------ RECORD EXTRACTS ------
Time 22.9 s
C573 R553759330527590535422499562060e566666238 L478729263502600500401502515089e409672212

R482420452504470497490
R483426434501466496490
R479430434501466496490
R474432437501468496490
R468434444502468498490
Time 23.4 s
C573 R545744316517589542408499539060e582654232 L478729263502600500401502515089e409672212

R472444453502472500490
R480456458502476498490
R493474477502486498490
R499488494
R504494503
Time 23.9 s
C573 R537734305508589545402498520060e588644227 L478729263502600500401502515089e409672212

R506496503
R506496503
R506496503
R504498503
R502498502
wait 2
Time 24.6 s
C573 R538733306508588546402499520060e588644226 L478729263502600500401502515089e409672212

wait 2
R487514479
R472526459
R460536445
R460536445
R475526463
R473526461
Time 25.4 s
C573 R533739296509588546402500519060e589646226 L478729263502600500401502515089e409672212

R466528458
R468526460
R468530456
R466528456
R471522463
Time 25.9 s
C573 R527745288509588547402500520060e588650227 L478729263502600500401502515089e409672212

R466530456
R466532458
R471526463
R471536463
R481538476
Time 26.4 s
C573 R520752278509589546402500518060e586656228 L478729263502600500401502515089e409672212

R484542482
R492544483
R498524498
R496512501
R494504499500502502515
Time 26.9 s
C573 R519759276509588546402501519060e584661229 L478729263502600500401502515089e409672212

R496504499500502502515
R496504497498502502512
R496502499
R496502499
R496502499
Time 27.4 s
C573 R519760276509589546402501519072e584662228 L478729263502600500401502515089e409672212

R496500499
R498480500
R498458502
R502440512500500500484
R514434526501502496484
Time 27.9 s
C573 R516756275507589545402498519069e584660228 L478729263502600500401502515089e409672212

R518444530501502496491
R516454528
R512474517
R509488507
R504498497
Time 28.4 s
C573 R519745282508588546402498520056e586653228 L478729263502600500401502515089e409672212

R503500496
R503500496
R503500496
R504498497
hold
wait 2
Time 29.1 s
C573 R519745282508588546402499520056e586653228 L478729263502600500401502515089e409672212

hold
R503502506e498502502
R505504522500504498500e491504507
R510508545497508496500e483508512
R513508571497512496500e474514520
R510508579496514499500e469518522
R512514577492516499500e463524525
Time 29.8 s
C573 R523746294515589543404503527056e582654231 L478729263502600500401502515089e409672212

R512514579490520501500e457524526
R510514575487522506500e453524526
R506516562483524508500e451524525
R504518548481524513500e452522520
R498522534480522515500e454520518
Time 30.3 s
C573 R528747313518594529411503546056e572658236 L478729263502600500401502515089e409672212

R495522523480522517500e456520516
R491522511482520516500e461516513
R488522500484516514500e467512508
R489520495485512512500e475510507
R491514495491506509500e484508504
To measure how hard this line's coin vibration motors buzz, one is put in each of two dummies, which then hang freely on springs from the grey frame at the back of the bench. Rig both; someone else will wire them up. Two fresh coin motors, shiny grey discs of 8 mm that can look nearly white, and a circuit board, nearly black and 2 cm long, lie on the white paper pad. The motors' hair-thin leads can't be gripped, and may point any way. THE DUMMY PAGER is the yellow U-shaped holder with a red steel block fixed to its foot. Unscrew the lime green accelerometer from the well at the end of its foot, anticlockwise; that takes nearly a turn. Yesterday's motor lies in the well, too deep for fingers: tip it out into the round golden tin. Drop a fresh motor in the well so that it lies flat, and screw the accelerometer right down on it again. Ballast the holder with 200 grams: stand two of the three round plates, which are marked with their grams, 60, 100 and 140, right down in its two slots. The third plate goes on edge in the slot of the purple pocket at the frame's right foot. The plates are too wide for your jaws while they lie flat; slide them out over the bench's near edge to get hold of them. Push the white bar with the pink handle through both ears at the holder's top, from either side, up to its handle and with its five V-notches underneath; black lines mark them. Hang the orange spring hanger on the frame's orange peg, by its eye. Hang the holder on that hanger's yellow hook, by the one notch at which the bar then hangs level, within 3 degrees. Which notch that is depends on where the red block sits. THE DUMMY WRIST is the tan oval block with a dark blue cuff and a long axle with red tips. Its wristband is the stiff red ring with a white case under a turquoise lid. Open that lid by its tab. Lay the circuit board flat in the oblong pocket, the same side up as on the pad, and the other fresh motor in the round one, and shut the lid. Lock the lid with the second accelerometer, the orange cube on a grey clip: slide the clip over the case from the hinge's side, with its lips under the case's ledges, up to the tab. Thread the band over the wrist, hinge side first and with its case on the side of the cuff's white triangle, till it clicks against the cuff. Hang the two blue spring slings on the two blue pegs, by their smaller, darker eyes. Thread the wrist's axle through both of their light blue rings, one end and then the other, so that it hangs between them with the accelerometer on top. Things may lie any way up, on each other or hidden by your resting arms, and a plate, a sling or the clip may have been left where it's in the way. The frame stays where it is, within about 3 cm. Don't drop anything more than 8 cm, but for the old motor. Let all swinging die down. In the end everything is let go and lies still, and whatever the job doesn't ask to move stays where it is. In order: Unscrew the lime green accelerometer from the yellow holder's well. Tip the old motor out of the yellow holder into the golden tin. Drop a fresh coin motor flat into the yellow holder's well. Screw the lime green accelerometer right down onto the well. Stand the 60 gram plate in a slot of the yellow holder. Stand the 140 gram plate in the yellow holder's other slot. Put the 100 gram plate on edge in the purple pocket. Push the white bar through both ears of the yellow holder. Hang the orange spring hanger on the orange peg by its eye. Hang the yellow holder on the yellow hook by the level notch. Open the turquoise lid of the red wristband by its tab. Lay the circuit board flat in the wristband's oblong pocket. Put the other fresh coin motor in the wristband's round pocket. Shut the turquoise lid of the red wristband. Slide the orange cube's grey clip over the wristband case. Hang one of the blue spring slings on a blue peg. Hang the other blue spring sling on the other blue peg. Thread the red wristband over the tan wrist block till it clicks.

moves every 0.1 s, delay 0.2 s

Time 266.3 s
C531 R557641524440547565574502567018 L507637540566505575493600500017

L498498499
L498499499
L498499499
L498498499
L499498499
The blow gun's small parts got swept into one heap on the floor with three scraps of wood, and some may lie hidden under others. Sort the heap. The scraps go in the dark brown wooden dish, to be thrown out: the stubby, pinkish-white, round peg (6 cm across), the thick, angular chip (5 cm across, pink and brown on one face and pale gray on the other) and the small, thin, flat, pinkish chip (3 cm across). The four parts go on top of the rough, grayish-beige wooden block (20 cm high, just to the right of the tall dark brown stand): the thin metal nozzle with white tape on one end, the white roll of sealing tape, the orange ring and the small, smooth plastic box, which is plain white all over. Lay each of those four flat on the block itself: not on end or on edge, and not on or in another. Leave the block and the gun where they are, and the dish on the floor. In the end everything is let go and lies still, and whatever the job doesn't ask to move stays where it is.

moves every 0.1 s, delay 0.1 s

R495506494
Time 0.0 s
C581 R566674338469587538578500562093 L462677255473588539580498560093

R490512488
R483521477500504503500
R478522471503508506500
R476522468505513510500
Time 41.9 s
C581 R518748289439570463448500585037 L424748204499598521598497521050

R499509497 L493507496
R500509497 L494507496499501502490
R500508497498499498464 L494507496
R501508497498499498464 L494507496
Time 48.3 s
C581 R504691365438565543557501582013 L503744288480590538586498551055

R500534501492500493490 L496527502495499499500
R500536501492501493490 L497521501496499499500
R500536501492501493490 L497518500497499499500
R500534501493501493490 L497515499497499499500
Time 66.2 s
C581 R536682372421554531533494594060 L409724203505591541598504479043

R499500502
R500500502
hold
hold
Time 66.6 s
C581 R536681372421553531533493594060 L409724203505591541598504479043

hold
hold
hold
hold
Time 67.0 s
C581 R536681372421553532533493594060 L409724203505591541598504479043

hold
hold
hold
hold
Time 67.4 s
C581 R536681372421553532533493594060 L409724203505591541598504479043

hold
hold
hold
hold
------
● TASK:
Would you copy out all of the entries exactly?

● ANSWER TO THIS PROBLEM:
Time 22.9 s
C573 R553759330527590535422499562060e566666238 L478729263502600500401502515089e409672212

R482420452504470497490
R483426434501466496490
R479430434501466496490
R474432437501468496490
R468434444502468498490
Time 23.4 s
C573 R545744316517589542408499539060e582654232 L478729263502600500401502515089e409672212

R472444453502472500490
R480456458502476498490
R493474477502486498490
R499488494
R504494503
Time 23.9 s
C573 R537734305508589545402498520060e588644227 L478729263502600500401502515089e409672212

R506496503
R506496503
R506496503
R504498503
R502498502
wait 2
Time 24.6 s
C573 R538733306508588546402499520060e588644226 L478729263502600500401502515089e409672212

wait 2
R487514479
R472526459
R460536445
R460536445
R475526463
R473526461
Time 25.4 s
C573 R533739296509588546402500519060e589646226 L478729263502600500401502515089e409672212

R466528458
R468526460
R468530456
R466528456
R471522463
Time 25.9 s
C573 R527745288509588547402500520060e588650227 L478729263502600500401502515089e409672212

R466530456
R466532458
R471526463
R471536463
R481538476
Time 26.4 s
C573 R520752278509589546402500518060e586656228 L478729263502600500401502515089e409672212

R484542482
R492544483
R498524498
R496512501
R494504499500502502515
Time 26.9 s
C573 R519759276509588546402501519060e584661229 L478729263502600500401502515089e409672212

R496504499500502502515
R496504497498502502512
R496502499
R496502499
R496502499
Time 27.4 s
C573 R519760276509589546402501519072e584662228 L478729263502600500401502515089e409672212

R496500499
R498480500
R498458502
R502440512500500500484
R514434526501502496484
Time 27.9 s
C573 R516756275507589545402498519069e584660228 L478729263502600500401502515089e409672212

R518444530501502496491
R516454528
R512474517
R509488507
R504498497
Time 28.4 s
C573 R519745282508588546402498520056e586653228 L478729263502600500401502515089e409672212

R503500496
R503500496
R503500496
R504498497
hold
wait 2
Time 29.1 s
C573 R519745282508588546402499520056e586653228 L478729263502600500401502515089e409672212

hold
R503502506e498502502
R505504522500504498500e491504507
R510508545497508496500e483508512
R513508571497512496500e474514520
R510508579496514499500e469518522
R512514577492516499500e463524525
Time 29.8 s
C573 R523746294515589543404503527056e582654231 L478729263502600500401502515089e409672212

R512514579490520501500e457524526
R510514575487522506500e453524526
R506516562483524508500e451524525
R504518548481524513500e452522520
R498522534480522515500e454520518
Time 30.3 s
C573 R528747313518594529411503546056e572658236 L478729263502600500401502515089e409672212

R495522523480522517500e456520516
R491522511482520516500e461516513
R488522500484516514500e467512508
R489520495485512512500e475510507
R491514495491506509500e484508504
To measure how hard this line's coin vibration motors buzz, one is put in each of two dummies, which then hang freely on springs from the grey frame at the back of the bench. Rig both; someone else will wire them up. Two fresh coin motors, shiny grey discs of 8 mm that can look nearly white, and a circuit board, nearly black and 2 cm long, lie on the white paper pad. The motors' hair-thin leads can't be gripped, and may point any way. THE DUMMY PAGER is the yellow U-shaped holder with a red steel block fixed to its foot. Unscrew the lime green accelerometer from the well at the end of its foot, anticlockwise; that takes nearly a turn. Yesterday's motor lies in the well, too deep for fingers: tip it out into the round golden tin. Drop a fresh motor in the well so that it lies flat, and screw the accelerometer right down on it again. Ballast the holder with 200 grams: stand two of the three round plates, which are marked with their grams, 60, 100 and 140, right down in its two slots. The third plate goes on edge in the slot of the purple pocket at the frame's right foot. The plates are too wide for your jaws while they lie flat; slide them out over the bench's near edge to get hold of them. Push the white bar with the pink handle through both ears at the holder's top, from either side, up to its handle and with its five V-notches underneath; black lines mark them. Hang the orange spring hanger on the frame's orange peg, by its eye. Hang the holder on that hanger's yellow hook, by the one notch at which the bar then hangs level, within 3 degrees. Which notch that is depends on where the red block sits. THE DUMMY WRIST is the tan oval block with a dark blue cuff and a long axle with red tips. Its wristband is the stiff red ring with a white case under a turquoise lid. Open that lid by its tab. Lay the circuit board flat in the oblong pocket, the same side up as on the pad, and the other fresh motor in the round one, and shut the lid. Lock the lid with the second accelerometer, the orange cube on a grey clip: slide the clip over the case from the hinge's side, with its lips under the case's ledges, up to the tab. Thread the band over the wrist, hinge side first and with its case on the side of the cuff's white triangle, till it clicks against the cuff. Hang the two blue spring slings on the two blue pegs, by their smaller, darker eyes. Thread the wrist's axle through both of their light blue rings, one end and then the other, so that it hangs between them with the accelerometer on top. Things may lie any way up, on each other or hidden by your resting arms, and a plate, a sling or the clip may have been left where it's in the way. The frame stays where it is, within about 3 cm. Don't drop anything more than 8 cm, but for the old motor. Let all swinging die down. In the end everything is let go and lies still, and whatever the job doesn't ask to move stays where it is. In order: Unscrew the lime green accelerometer from the yellow holder's well. Tip the old motor out of the yellow holder into the golden tin. Drop a fresh coin motor flat into the yellow holder's well. Screw the lime green accelerometer right down onto the well. Stand the 60 gram plate in a slot of the yellow holder. Stand the 140 gram plate in the yellow holder's other slot. Put the 100 gram plate on edge in the purple pocket. Push the white bar through both ears of the yellow holder. Hang the orange spring hanger on the orange peg by its eye. Hang the yellow holder on the yellow hook by the level notch. Open the turquoise lid of the red wristband by its tab. Lay the circuit board flat in the wristband's oblong pocket. Put the other fresh coin motor in the wristband's round pocket. Shut the turquoise lid of the red wristband. Slide the orange cube's grey clip over the wristband case. Hang one of the blue spring slings on a blue peg. Hang the other blue spring sling on the other blue peg. Thread the red wristband over the tan wrist block till it clicks.

moves every 0.1 s, delay 0.2 s

Time 266.3 s
C531 R557641524440547565574502567018 L507637540566505575493600500017

L498498499
L498499499
L498499499
L498498499
L499498499
The blow gun's small parts got swept into one heap on the floor with three scraps of wood, and some may lie hidden under others. Sort the heap. The scraps go in the dark brown wooden dish, to be thrown out: the stubby, pinkish-white, round peg (6 cm across), the thick, angular chip (5 cm across, pink and brown on one face and pale gray on the other) and the small, thin, flat, pinkish chip (3 cm across). The four parts go on top of the rough, grayish-beige wooden block (20 cm high, just to the right of the tall dark brown stand): the thin metal nozzle with white tape on one end, the white roll of sealing tape, the orange ring and the small, smooth plastic box, which is plain white all over. Lay each of those four flat on the block itself: not on end or on edge, and not on or in another. Leave the block and the gun where they are, and the dish on the floor. In the end everything is let go and lies still, and whatever the job doesn't ask to move stays where it is.

moves every 0.1 s, delay 0.1 s

R495506494
Time 0.0 s
C581 R566674338469587538578500562093 L462677255473588539580498560093

R490512488
R483521477500504503500
R478522471503508506500
R476522468505513510500
Time 41.9 s
C581 R518748289439570463448500585037 L424748204499598521598497521050

R499509497 L493507496
R500509497 L494507496499501502490
R500508497498499498464 L494507496
R501508497498499498464 L494507496
Time 48.3 s
C581 R504691365438565543557501582013 L503744288480590538586498551055

R500534501492500493490 L496527502495499499500
R500536501492501493490 L497521501496499499500
R500536501492501493490 L497518500497499499500
R500534501493501493490 L497515499497499499500
Time 66.2 s
C581 R536682372421554531533494594060 L409724203505591541598504479043

R499500502
R500500502
hold
hold
Time 66.6 s
C581 R536681372421553531533493594060 L409724203505591541598504479043

hold
hold
hold
hold
Time 67.0 s
C581 R536681372421553532533493594060 L409724203505591541598504479043

hold
hold
hold
hold
Time 67.4 s
C581 R536681372421553532533493594060 L409724203505591541598504479043

hold
hold
hold
hold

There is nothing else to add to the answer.